When reading CSV, TryParse(ReadOnlySpan<T>, out TValue) is used to convert the CSV field into a .NET type instance. If parsing fails the converter returns false and the library throws an appropriate exception.

When writing, TryFormat(Span<T>, TValue, out int) should attempt to write the value to the destination buffer. If the value was successfully written, the method returns true and sets the amount of written characters (or bytes). If the destination buffer is too small, the method returns false.
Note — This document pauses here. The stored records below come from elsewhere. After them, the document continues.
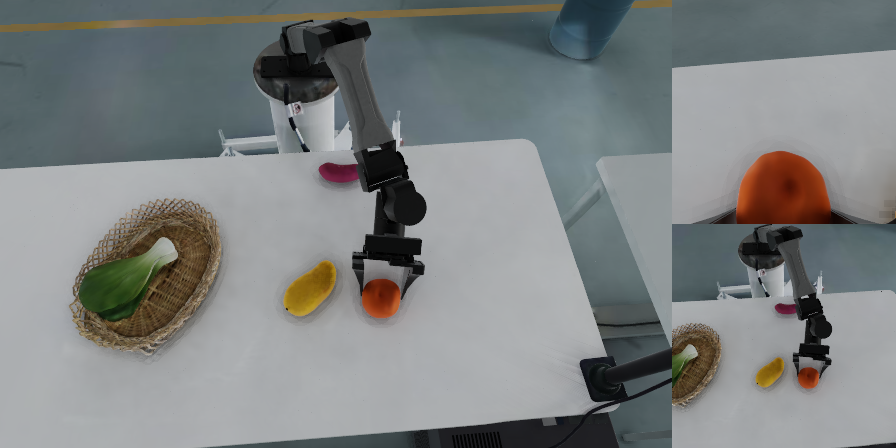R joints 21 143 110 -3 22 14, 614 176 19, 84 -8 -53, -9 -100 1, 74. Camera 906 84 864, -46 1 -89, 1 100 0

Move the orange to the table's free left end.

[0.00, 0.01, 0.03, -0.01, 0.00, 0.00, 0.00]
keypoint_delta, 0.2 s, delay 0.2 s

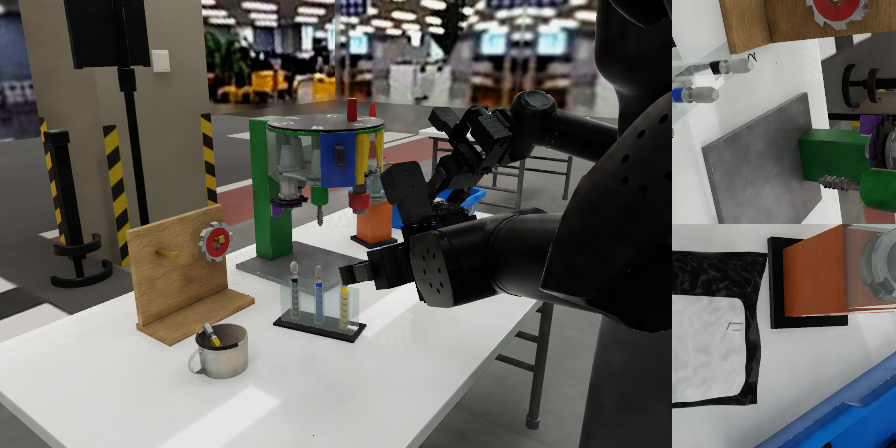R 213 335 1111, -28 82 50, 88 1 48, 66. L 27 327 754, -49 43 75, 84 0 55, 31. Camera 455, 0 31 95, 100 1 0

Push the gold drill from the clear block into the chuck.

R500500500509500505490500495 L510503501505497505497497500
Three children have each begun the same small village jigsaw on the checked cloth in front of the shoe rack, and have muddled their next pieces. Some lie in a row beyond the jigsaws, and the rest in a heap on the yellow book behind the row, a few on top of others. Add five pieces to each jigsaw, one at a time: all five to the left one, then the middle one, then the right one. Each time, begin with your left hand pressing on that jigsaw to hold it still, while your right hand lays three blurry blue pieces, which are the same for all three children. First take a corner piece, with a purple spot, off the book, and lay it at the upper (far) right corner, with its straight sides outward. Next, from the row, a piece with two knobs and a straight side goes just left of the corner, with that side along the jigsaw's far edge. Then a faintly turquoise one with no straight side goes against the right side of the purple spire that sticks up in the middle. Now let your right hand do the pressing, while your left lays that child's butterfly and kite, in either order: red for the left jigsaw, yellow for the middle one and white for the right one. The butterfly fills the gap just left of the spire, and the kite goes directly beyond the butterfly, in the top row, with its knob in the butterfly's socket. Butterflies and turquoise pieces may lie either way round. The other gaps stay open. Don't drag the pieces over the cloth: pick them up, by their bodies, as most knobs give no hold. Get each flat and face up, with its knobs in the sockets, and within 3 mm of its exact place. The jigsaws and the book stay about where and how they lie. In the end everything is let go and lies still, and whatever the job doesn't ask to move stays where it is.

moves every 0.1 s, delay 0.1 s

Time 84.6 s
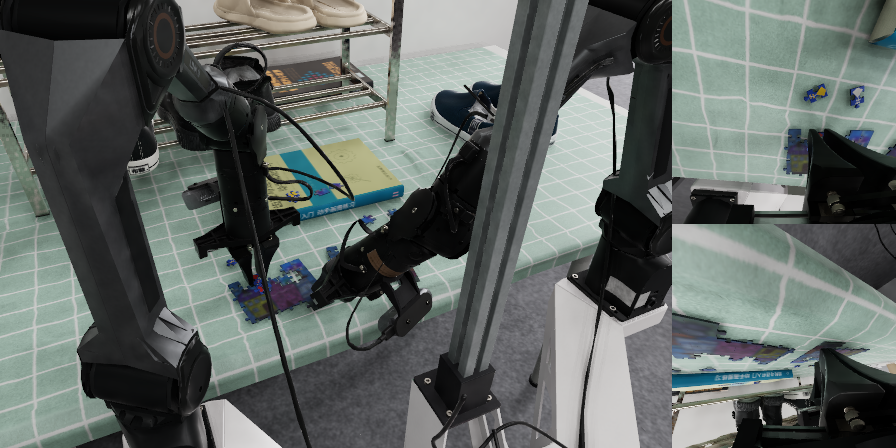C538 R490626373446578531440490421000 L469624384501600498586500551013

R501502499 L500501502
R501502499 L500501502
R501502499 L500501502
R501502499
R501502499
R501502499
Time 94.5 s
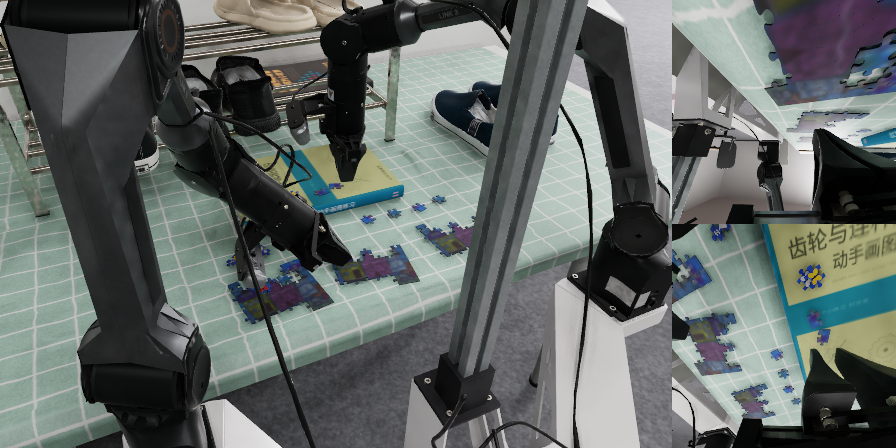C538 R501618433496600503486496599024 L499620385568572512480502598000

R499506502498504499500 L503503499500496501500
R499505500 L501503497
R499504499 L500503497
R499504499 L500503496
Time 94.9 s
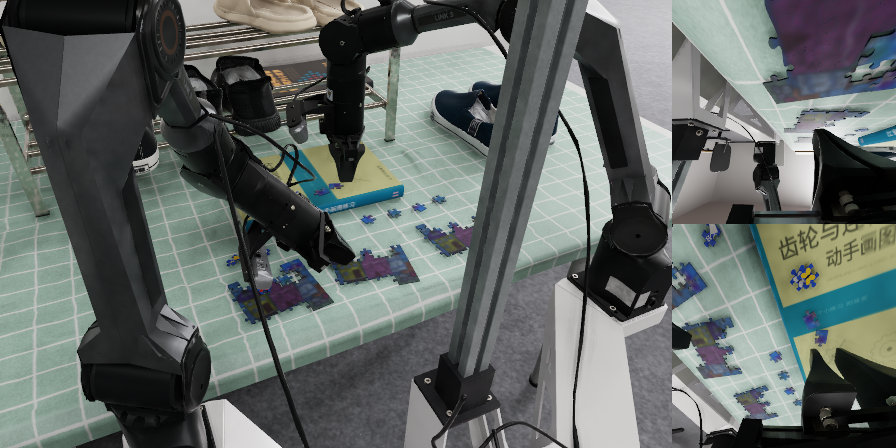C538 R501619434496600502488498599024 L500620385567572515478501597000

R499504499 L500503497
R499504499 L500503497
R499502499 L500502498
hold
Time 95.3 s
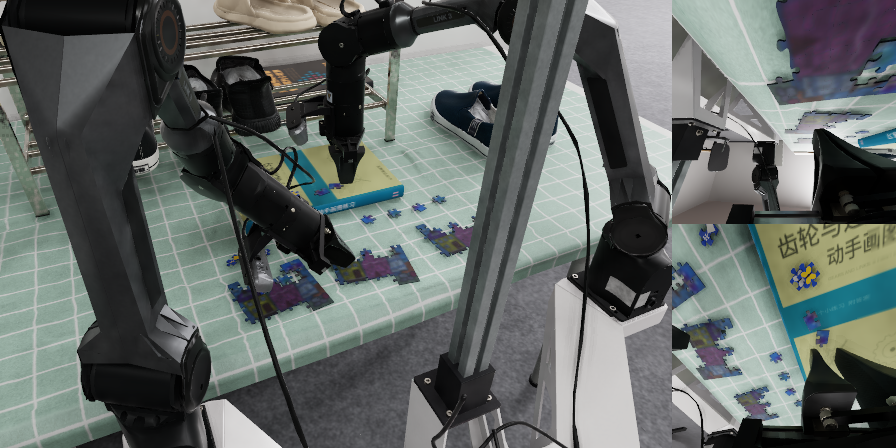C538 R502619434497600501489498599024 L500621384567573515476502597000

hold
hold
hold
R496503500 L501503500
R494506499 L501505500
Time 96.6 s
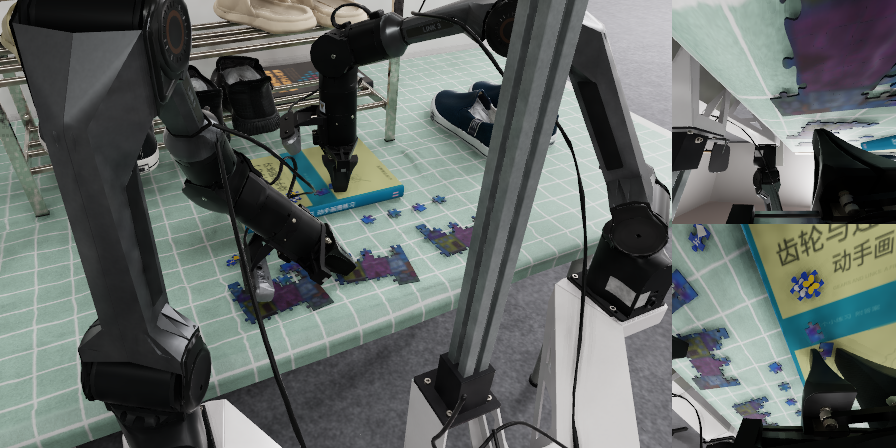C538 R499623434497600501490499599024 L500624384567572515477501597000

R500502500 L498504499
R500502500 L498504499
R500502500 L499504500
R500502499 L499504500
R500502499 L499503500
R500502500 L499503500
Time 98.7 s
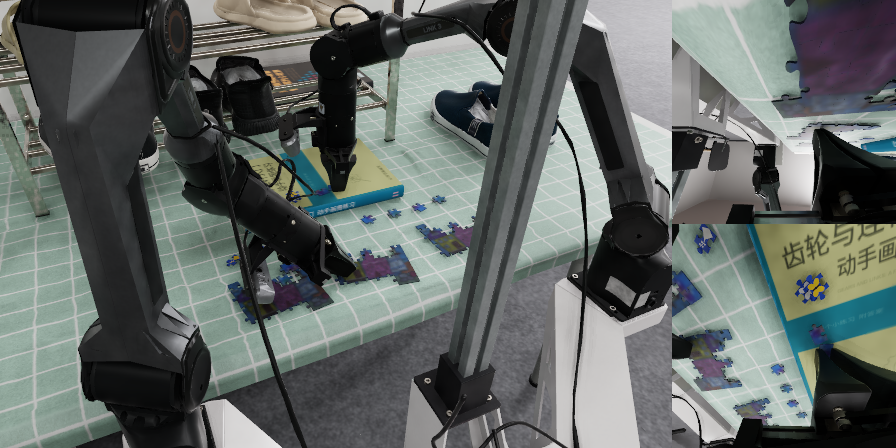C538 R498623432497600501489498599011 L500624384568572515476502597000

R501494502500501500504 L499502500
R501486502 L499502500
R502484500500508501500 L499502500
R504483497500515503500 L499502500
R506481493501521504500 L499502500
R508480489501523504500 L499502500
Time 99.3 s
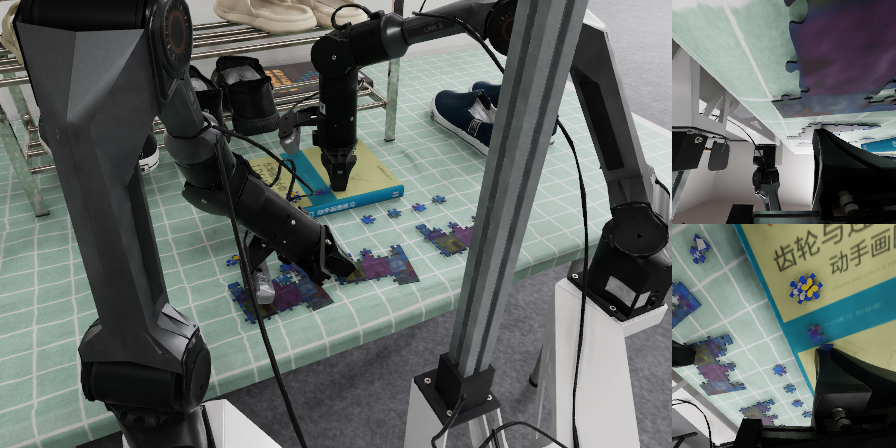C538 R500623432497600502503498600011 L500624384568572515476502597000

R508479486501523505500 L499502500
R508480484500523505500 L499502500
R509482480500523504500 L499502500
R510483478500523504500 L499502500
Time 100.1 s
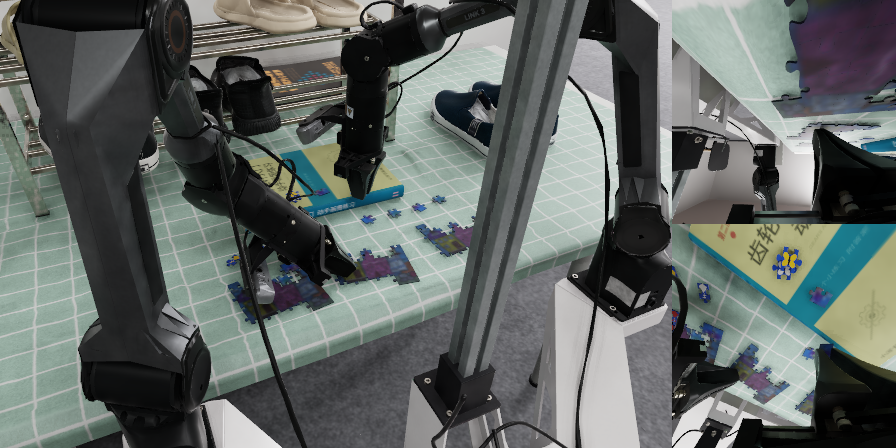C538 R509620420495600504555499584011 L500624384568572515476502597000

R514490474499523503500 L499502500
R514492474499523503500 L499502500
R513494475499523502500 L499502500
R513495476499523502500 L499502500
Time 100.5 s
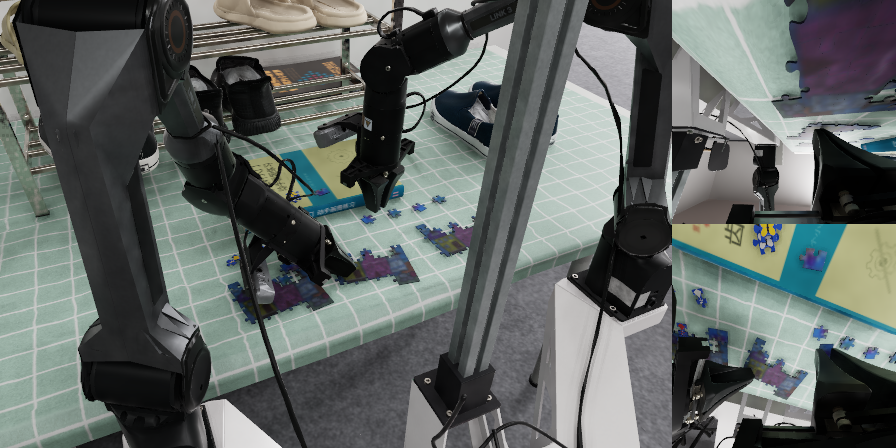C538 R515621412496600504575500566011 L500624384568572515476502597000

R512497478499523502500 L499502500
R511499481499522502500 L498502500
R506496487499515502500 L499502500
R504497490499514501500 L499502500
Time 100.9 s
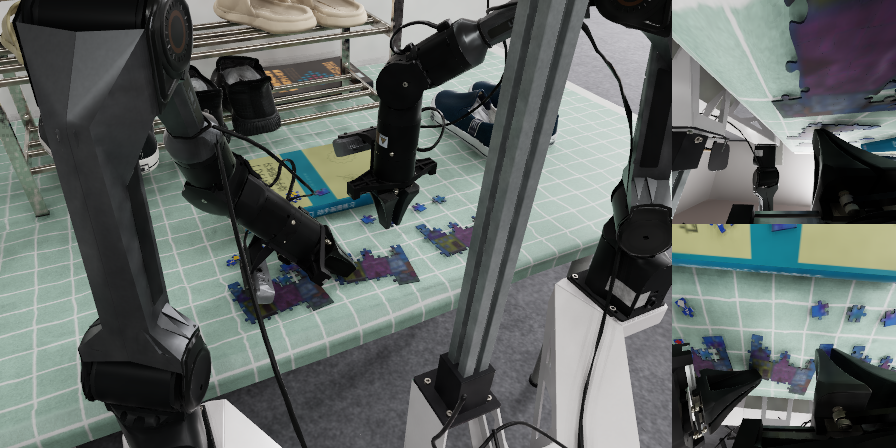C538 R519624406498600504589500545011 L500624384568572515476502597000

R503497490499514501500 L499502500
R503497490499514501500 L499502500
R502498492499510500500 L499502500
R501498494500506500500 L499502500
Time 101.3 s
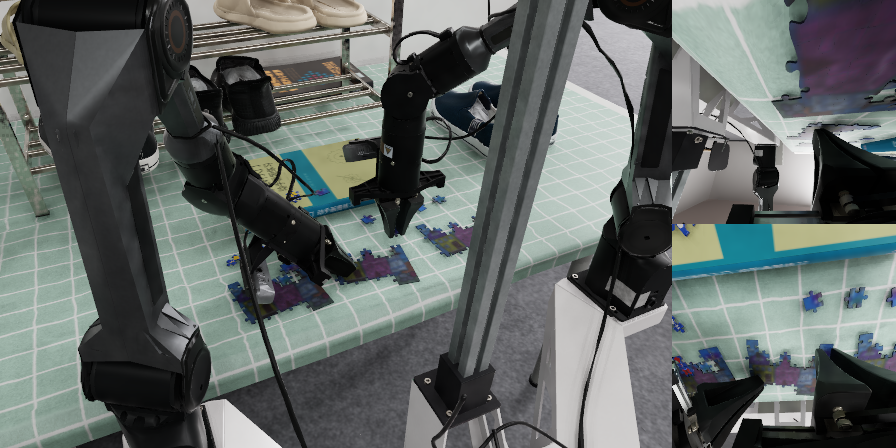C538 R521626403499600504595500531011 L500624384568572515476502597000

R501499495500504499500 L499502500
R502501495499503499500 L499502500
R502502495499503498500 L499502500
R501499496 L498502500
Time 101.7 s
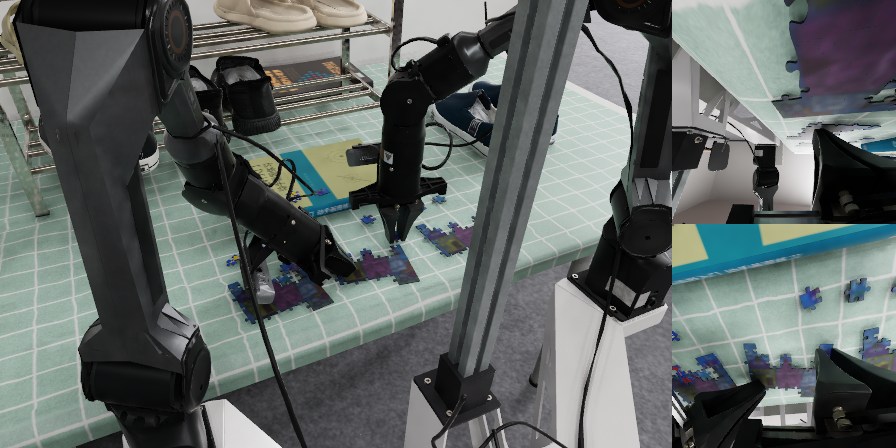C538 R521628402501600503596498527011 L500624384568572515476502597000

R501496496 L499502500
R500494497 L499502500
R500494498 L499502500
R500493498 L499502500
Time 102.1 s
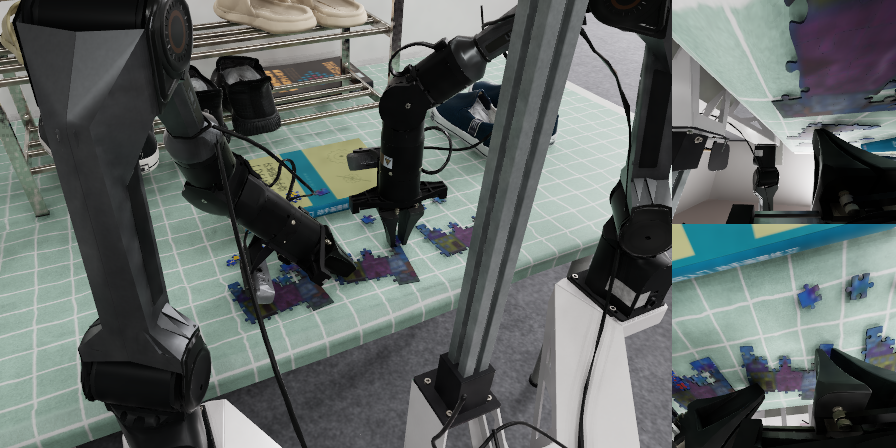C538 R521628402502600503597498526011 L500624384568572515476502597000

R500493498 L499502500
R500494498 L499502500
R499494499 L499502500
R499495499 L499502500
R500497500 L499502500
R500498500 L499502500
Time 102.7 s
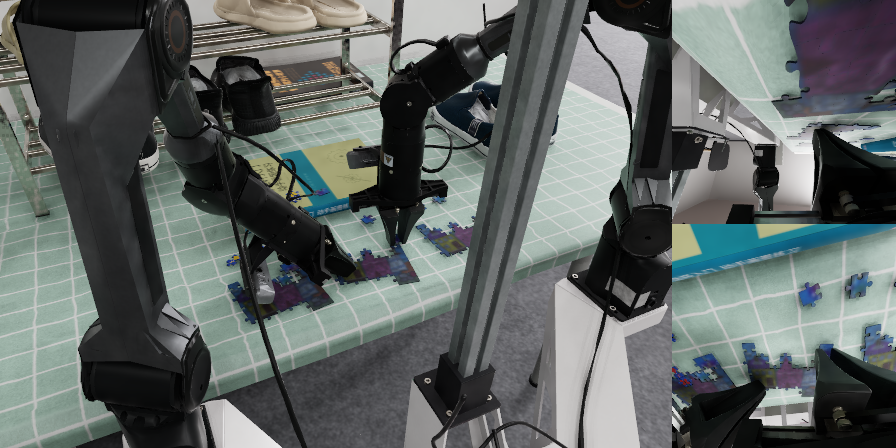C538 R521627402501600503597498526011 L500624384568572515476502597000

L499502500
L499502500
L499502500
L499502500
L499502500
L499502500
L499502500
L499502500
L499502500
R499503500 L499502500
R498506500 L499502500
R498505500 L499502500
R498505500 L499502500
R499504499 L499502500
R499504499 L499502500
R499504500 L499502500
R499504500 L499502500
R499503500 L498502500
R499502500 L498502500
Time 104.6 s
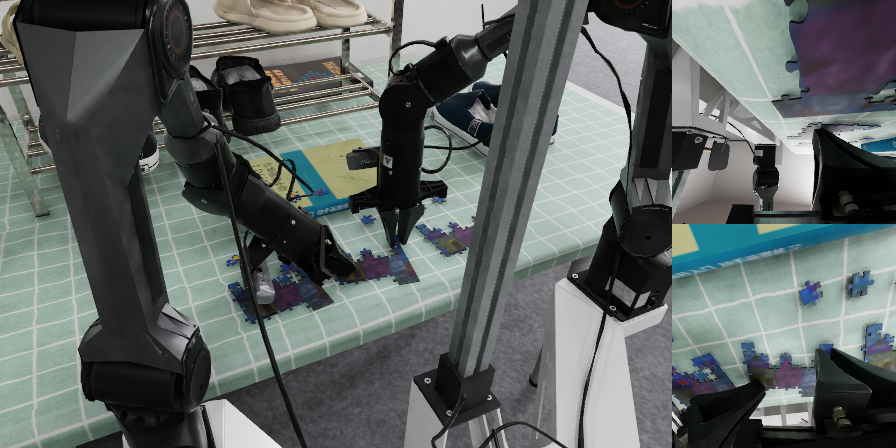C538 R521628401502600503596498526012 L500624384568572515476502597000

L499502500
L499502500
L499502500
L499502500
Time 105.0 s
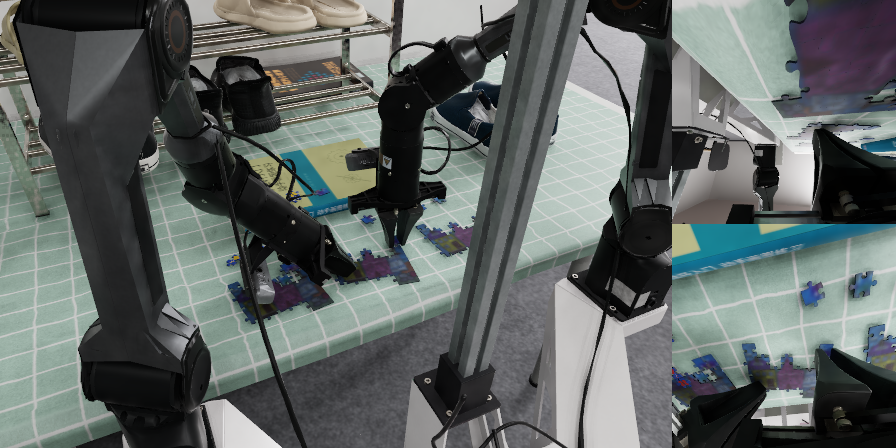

In this case, the value of charsWritten and any data possibly written to the buffer are ignored.

Custom converter

The following example implements a converter that writes and reads booleans as "yes" or "no" (case insensitive).

class YesNoConverter : CsvConverter<char, bool>
{
    public override bool TryParse(ReadOnlySpan<char> source, out bool value)
    {
        if (source.Equals("yes", StringComparison.OrdinalIgnoreCase))
        {
            value = true;
            return true;
        }
        else if (source.Equals("no", StringComparison.OrdinalIgnoreCase))
        {
            value = false;
            return true;
        }
        else
        {
            value = default;
            return false;
        }
    }

    public override bool TryFormat(Span<char> destination, bool value, out int charsWritten)
    {
        string toWrite = value ? "yes" : "no";

        if (destination.Length >= toWrite.Length)
        {
            toWrite.AsSpan().CopyTo(destination);
            charsWritten = toWrite.Length;
            return true;
        }
        else
        {
            charsWritten = 0;
            return false;
        }
    }
}

Converter factory

This example implements a factory that creates a generic IEnumerable<T> converter that reads the item values separated by ; (semicolon).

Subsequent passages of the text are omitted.